The first of these is diagnostic advancements. Development of more sensitive and precise diagnostic tools, such as advanced wavefront aberrometers and adaptive optics, will enable a more comprehensive evaluation of HOAs. Artificial intelligence (AI) and machine learning algorithms can analyze large datasets of HOA measurements, leading to improved diagnostic accuracy and personalized assessments.
For example, one study showed AI ray-tracing for combined corneal cross-linking and PRK procedures on a keratoconus patient.16 The patient was monitored for 12 months after the procedure and showed stabilization in keratoconus and improvement in VA from 20/80 to 20/20 in the right eye and 20/40 to 20/25 in the left eye.16
Actually applying these optics is a different challenge than measuring them, but options are steadily growing. Customized contact lenses and intraocular lenses with HOA-correcting designs can further enhance visual quality and reduce visual distortions. Wavefront-guided laser refractive surgery techniques, such as wavefront-guided LASIK and PRK, can provide precise correction of HOAs, offering patients clearer and sharper vision. Novel therapeutic approaches, including corneal collagen cross-linking and topography-guided corneal reshaping, may hold promise for managing HOAs.10,16
Each patient’s HOA profile is unique, although common trends can be found among specific populations. Personalized medicine will be a key focus in HOA management. This approach will involve a combination of diagnostic tools, treatment modalities, and lifestyle modifications to achieve the best possible visual outcomes.4,10
Lastly, patient education and awareness about HOAs is essential. Many patients are unaware of this condition and may not seek appropriate medical attention. By raising awareness, practitioners can encourage individuals to seek early diagnosis and treatment, leading to better visual outcomes and improved quality of life.

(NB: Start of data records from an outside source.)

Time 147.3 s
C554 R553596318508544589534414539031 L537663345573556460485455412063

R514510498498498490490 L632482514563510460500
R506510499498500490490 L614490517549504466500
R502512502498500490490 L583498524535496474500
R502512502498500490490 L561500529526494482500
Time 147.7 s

By embracing these future directions, eyecare practitioners can work toward a world in which patients who have HOAs have access to state-of-the-art diagnostic tools, innovative treatments, and personalized interventions, ultimately improving their quality of life and visual experience.
CONCLUSION
The advent of wavefront aberrometry and the subsequent understanding of HOAs has revolutionized the field of optometry. By recognizing and addressing these subtle yet impactful optical imperfections, practitioners can now offer patients a new level of visual clarity and comfort, even in challenging lighting conditions.

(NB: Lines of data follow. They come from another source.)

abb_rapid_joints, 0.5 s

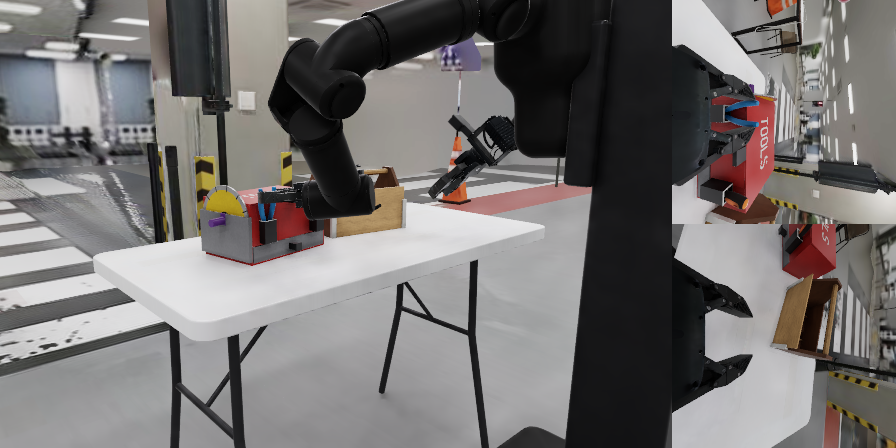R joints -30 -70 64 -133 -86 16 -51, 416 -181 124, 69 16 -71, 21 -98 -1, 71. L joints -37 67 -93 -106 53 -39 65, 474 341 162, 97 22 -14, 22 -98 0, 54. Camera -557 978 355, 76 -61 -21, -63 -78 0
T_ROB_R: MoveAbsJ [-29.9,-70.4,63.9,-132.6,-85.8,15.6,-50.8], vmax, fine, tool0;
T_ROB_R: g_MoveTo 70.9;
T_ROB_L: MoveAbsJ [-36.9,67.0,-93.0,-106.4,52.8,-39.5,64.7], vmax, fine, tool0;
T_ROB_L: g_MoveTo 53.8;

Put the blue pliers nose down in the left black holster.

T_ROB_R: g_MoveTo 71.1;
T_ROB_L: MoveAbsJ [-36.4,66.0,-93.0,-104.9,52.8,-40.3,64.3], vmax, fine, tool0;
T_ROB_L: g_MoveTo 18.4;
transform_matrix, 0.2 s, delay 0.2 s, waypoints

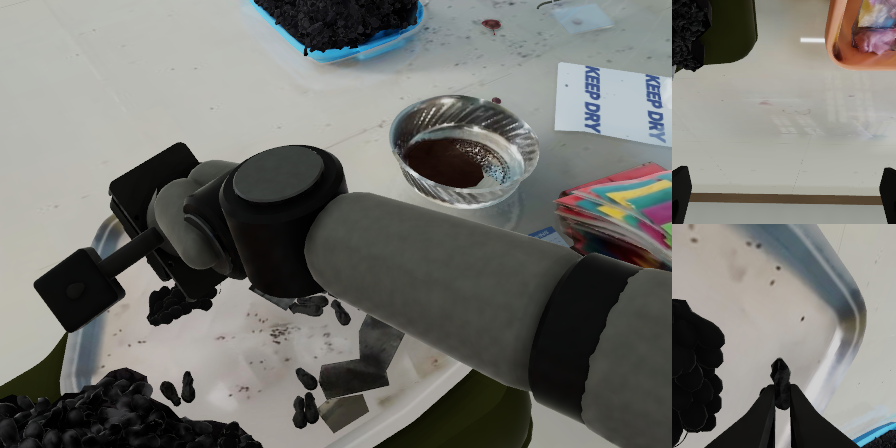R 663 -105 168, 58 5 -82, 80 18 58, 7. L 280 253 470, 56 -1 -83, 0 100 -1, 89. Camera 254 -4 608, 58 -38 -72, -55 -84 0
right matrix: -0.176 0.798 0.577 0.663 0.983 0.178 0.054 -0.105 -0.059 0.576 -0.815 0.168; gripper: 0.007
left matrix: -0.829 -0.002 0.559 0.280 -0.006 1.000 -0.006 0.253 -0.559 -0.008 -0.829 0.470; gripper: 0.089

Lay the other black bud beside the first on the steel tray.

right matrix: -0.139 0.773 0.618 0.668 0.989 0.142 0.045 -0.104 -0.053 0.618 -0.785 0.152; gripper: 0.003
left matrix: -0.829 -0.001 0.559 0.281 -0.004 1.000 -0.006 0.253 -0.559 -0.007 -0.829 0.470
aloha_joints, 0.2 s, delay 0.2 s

The integration of HOA analysis into clinical practice, spanning refractive surgery, contact lens fitting, and even a role in low vision rehabilitation, underscores its transformative potential. As technology continues to evolve, the future holds greater promise for refined diagnostics, innovative treatments, and personalized interventions, ultimately enhancing the visual experiences and overall well-being of individuals with visual impairment due to HOAs.